Jerry Dixon

Subscribe to Jerry Dixon: eMailAlertsEmail Alerts
Get Jerry Dixon: homepageHomepage mobileMobile rssRSS facebookFacebook twitterTwitter linkedinLinkedIn


Article

A Point of Order: Organize Your Data with SQL Ranking Functions

Sooner or later, you'll find a process that requires you to generate a series of sequential numbers

Sequential numbers. Sooner or later, you'll find a process that requires you to generate a series of sequential numbers. As a matter of fact, most database engines provide at least one method of producing such numbers. Microsoft Access, for example, has AutoNumber columns, while SQL Server has IDENTITY columns. However, these are features of tables. There are times when you need some sequential numbers, but creating a table is inconvenient or inefficient. So how does one proceed? How does one obtain a list of sequential numbers without creating tables?

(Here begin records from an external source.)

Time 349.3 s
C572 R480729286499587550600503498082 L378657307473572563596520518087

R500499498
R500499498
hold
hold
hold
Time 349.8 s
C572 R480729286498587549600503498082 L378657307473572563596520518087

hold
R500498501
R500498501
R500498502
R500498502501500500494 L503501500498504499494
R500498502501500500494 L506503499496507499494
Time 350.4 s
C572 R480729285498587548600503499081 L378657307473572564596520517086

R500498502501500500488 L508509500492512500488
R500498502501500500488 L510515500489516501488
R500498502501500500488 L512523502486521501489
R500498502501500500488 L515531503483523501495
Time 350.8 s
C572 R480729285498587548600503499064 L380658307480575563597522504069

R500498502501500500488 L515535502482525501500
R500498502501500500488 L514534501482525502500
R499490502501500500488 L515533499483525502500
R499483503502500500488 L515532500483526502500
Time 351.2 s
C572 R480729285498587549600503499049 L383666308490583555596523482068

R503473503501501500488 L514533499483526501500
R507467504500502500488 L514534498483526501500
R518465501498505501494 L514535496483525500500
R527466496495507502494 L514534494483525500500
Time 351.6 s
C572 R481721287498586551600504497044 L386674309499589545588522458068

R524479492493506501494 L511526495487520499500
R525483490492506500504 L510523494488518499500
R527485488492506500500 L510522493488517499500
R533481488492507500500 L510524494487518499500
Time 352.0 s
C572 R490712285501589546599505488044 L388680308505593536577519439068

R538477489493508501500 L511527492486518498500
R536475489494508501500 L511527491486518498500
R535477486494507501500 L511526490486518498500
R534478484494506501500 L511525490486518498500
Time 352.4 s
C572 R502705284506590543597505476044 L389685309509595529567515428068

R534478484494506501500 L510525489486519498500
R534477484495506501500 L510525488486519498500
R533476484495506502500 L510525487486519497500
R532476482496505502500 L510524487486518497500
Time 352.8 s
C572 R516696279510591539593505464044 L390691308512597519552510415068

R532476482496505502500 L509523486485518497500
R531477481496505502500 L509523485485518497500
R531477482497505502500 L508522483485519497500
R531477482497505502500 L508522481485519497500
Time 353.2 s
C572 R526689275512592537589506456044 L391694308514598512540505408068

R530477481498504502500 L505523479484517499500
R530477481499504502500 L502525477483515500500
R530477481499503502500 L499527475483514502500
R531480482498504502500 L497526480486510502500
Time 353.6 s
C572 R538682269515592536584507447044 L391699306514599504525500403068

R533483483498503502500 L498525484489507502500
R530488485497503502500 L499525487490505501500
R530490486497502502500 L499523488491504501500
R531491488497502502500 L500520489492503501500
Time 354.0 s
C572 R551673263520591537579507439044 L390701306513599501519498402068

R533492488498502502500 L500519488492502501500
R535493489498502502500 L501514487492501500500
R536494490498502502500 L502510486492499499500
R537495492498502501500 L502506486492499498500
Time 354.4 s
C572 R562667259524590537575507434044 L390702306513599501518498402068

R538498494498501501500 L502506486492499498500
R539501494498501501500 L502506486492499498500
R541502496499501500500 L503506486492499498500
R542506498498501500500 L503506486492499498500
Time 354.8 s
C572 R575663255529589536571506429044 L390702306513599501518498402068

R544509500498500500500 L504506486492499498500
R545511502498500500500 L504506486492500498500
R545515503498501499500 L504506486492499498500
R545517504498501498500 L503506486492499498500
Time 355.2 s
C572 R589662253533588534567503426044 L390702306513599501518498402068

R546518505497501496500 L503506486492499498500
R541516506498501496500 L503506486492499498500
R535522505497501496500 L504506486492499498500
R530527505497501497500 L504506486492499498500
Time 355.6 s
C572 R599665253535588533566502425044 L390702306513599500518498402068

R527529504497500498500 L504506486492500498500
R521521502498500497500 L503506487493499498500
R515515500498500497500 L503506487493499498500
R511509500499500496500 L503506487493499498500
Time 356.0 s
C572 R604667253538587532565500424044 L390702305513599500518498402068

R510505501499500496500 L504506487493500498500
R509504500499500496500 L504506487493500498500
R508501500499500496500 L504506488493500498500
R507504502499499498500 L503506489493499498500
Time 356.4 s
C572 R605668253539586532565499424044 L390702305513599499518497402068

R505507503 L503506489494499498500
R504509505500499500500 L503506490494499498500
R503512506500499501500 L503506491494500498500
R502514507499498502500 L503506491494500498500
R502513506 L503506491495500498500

SQL Server 2000 has always provided one answer. SQL Server 2005 provides more. This month's article will explain these capabilities in detail. We will first discuss the SQL Server 2000 solution and then move on to SQL Server 2005. A total of four new functions will be introduced. These functions, known collectively as ranking functions, provide a high level of control over exactly how the sequential numbers are produced. As we will see, this eases the work on the part of the SQL developer. I will wrap up the discussion by showing how sequential numbers form the basis of a result set paging solution, and will demonstrate the solution in both SQL Server 2000 and 2005.

IDENTITY Columns
As mentioned earlier, SQL Server 2000 provides IDENTITY columns. Tables that use these columns will contain a list of automatically generated sequential numbers. Because the IDENTITY seed and increment can be specified, the developer has a measure of control over the resulting list of numbers. However, in order to use IDENTITY columns, you have to use tables, which is not always desirable or efficient. So, how do you get around this requirement?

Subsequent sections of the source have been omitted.